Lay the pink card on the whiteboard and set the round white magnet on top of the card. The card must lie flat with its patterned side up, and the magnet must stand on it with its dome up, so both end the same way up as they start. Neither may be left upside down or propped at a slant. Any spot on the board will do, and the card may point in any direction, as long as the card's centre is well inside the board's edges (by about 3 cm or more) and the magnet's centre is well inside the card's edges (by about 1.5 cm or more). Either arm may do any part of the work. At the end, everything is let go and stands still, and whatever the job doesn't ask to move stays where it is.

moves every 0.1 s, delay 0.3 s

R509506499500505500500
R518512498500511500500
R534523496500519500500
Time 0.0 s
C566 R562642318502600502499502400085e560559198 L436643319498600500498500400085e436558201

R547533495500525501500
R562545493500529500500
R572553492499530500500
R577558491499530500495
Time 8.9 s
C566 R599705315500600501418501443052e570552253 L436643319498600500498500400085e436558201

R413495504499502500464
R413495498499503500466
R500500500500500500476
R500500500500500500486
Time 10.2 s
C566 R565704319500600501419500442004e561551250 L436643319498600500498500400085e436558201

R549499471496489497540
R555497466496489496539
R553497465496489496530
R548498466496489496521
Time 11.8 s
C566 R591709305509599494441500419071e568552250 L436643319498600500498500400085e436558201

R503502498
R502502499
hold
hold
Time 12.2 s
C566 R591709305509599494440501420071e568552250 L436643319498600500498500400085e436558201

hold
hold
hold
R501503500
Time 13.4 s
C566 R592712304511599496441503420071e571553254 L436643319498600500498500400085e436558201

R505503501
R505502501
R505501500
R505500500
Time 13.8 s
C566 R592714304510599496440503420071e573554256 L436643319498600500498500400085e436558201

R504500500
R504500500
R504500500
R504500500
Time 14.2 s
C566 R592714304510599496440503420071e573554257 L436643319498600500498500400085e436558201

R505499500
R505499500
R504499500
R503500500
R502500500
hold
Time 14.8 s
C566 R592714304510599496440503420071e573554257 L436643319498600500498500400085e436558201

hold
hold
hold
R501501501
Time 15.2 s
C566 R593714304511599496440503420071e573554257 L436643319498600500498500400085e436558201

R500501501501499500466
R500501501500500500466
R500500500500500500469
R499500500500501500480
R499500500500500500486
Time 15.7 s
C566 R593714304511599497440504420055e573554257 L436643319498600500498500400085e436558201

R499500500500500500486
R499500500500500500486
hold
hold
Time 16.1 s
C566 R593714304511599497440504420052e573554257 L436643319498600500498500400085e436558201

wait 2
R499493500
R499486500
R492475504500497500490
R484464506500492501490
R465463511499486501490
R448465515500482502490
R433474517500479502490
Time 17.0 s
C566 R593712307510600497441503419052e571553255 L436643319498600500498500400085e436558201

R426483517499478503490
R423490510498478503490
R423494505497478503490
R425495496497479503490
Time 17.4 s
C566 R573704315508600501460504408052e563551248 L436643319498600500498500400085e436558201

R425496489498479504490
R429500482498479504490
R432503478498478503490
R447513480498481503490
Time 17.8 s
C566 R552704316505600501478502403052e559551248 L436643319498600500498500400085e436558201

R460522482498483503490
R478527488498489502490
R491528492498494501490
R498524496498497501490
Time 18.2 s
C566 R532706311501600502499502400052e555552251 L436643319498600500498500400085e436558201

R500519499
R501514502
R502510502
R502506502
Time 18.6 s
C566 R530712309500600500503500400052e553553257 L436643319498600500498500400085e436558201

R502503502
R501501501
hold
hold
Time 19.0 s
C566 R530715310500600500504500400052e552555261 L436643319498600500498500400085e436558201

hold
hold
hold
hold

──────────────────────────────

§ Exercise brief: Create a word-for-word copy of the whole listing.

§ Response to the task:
Lay the pink card on the whiteboard and set the round white magnet on top of the card. The card must lie flat with its patterned side up, and the magnet must stand on it with its dome up, so both end the same way up as they start. Neither may be left upside down or propped at a slant. Any spot on the board will do, and the card may point in any direction, as long as the card's centre is well inside the board's edges (by about 3 cm or more) and the magnet's centre is well inside the card's edges (by about 1.5 cm or more). Either arm may do any part of the work. At the end, everything is let go and stands still, and whatever the job doesn't ask to move stays where it is.

moves every 0.1 s, delay 0.3 s

R509506499500505500500
R518512498500511500500
R534523496500519500500
Time 0.0 s
C566 R562642318502600502499502400085e560559198 L436643319498600500498500400085e436558201

R547533495500525501500
R562545493500529500500
R572553492499530500500
R577558491499530500495
Time 8.9 s
C566 R599705315500600501418501443052e570552253 L436643319498600500498500400085e436558201

R413495504499502500464
R413495498499503500466
R500500500500500500476
R500500500500500500486
Time 10.2 s
C566 R565704319500600501419500442004e561551250 L436643319498600500498500400085e436558201

R549499471496489497540
R555497466496489496539
R553497465496489496530
R548498466496489496521
Time 11.8 s
C566 R591709305509599494441500419071e568552250 L436643319498600500498500400085e436558201

R503502498
R502502499
hold
hold
Time 12.2 s
C566 R591709305509599494440501420071e568552250 L436643319498600500498500400085e436558201

hold
hold
hold
R501503500
Time 13.4 s
C566 R592712304511599496441503420071e571553254 L436643319498600500498500400085e436558201

R505503501
R505502501
R505501500
R505500500
Time 13.8 s
C566 R592714304510599496440503420071e573554256 L436643319498600500498500400085e436558201

R504500500
R504500500
R504500500
R504500500
Time 14.2 s
C566 R592714304510599496440503420071e573554257 L436643319498600500498500400085e436558201

R505499500
R505499500
R504499500
R503500500
R502500500
hold
Time 14.8 s
C566 R592714304510599496440503420071e573554257 L436643319498600500498500400085e436558201

hold
hold
hold
R501501501
Time 15.2 s
C566 R593714304511599496440503420071e573554257 L436643319498600500498500400085e436558201

R500501501501499500466
R500501501500500500466
R500500500500500500469
R499500500500501500480
R499500500500500500486
Time 15.7 s
C566 R593714304511599497440504420055e573554257 L436643319498600500498500400085e436558201

R499500500500500500486
R499500500500500500486
hold
hold
Time 16.1 s
C566 R593714304511599497440504420052e573554257 L436643319498600500498500400085e436558201

wait 2
R499493500
R499486500
R492475504500497500490
R484464506500492501490
R465463511499486501490
R448465515500482502490
R433474517500479502490
Time 17.0 s
C566 R593712307510600497441503419052e571553255 L436643319498600500498500400085e436558201

R426483517499478503490
R423490510498478503490
R423494505497478503490
R425495496497479503490
Time 17.4 s
C566 R573704315508600501460504408052e563551248 L436643319498600500498500400085e436558201

R425496489498479504490
R429500482498479504490
R432503478498478503490
R447513480498481503490
Time 17.8 s
C566 R552704316505600501478502403052e559551248 L436643319498600500498500400085e436558201

R460522482498483503490
R478527488498489502490
R491528492498494501490
R498524496498497501490
Time 18.2 s
C566 R532706311501600502499502400052e555552251 L436643319498600500498500400085e436558201

R500519499
R501514502
R502510502
R502506502
Time 18.6 s
C566 R530712309500600500503500400052e553553257 L436643319498600500498500400085e436558201

R502503502
R501501501
hold
hold
Time 19.0 s
C566 R530715310500600500504500400052e552555261 L436643319498600500498500400085e436558201

hold
hold
hold
hold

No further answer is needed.